The electrolyzer cell used in this study was purchased from Dioxide Materials, USA. The anode consisted of a porous thin stainless-steel cloth (316L, Bekaert) carrying nanoparticles of NiFe2O4, whereas the cathode consisted of porous carbon paper (Sigracet 39BC) carrying nanoparticles of NiFeCo. The catalyst loadings of both the anode and cathode were 2 mg cm−2 each. Moreover, Sustainion 37–50 was used as the anion-exchange membrane. The electrolyzer had an active area of 6.25 cm2. The preparation of the electrodes and membrane electrode assemblies (MEAs) is described in [29]. The electrolyzer was operated at 40°C in the on-off cycling mode with an applied electrical bias for ~800 h. For this purpose, a protocol in which the electrolyzer cell was operated under a current density of 500 mA cm−2 for 5 h and then left under an open circuit condition for 12 h was designed. The KOH solution was provided to the cell continuously at a rate of 2 mL min−1 (this flow rate is sufficient to prevent degradation) whether the cell was under bias or open circuit conditions [19,28,29,34]. This protocol continued until the cells reached approximately 800 h. The operation under a constant current density is called the constant current test. Various techniques like electrochemical characterization, constant current tests, polarization curves, and electrochemical impedance spectroscopy were performed for electrochemical characterization. We measured the polarization curves in a potential window of 1.30 to 2.10 V with a scan rate of 20 mV s−1. Electrochemical impedance spectroscopy was performed at a potential bias of 1.80 V (from 100 kHz to 100 mHz) before and after each constant current test. A Bio-Logic SP 240 potentiostat/galvanostat was used for the electrochemical measurements. After the long-term operation, the conductivity of the membrane was measured using a test fixture developed in-house.

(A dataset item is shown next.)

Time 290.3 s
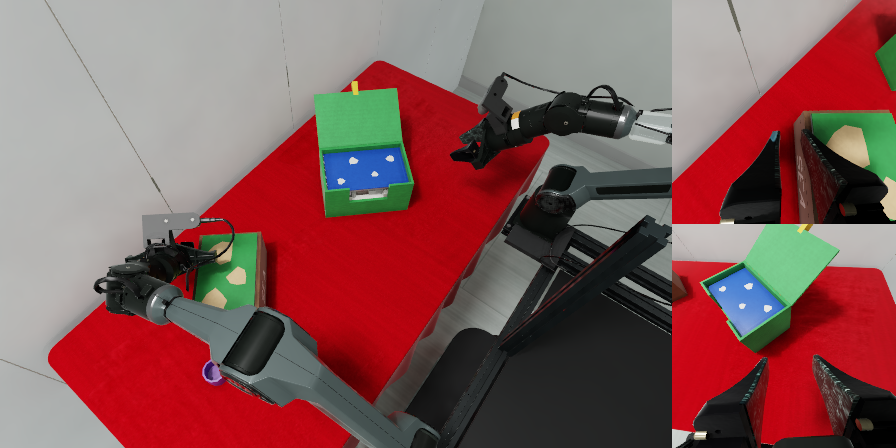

An FT/IR 6300 spectrometer (Jasco, Japan) was used to measure the Fourier transform infrared (FTIR) spectra. Finally, a morphological analysis of the electrodes/MEA was performed by FE-SEM.

3. Results and Discussion

The electrochemical impedance of the electrolyzer cell was recorded at the start of the experiment, as shown in Fig. 1(a), using an equivalent circuit; an inductance was added to the equivalent circuit due to external cablings and connections [35,36]. Impedance was measured at a DC bias of 1.80 V (from 100 kHz to 100 mHz). The ohmic area-specific resistance (ASR) of the cell was the high frequency (9362 Hz) intercept of the real axis. The value was 0.363 Ω cm2, which arises mainly from membrane resistance. The total ASR of the cell was obtained from a low-frequency (100 mHz) intercept of the real axis (1.156 Ω cm2). Polarization resistance (nonohmic ASR) is the difference between the total and ohmic ASRs; its value was 0.793 Ω cm2. The initial ohmic ASR of the cell was slightly higher than that in our previous studies [19,34,36] because of the lower operating temperature (40°C). However, this value was comparable to those reported in previous studies [22,28,37]. The initial polarization curves (both original and IR-corrected) were measured in a potential window of 1.30 to 2.10 V, as shown in Fig. 1(b). A current density of 685 mA cm−2 was recorded at a cell voltage of 1.97 V (IR-corrected).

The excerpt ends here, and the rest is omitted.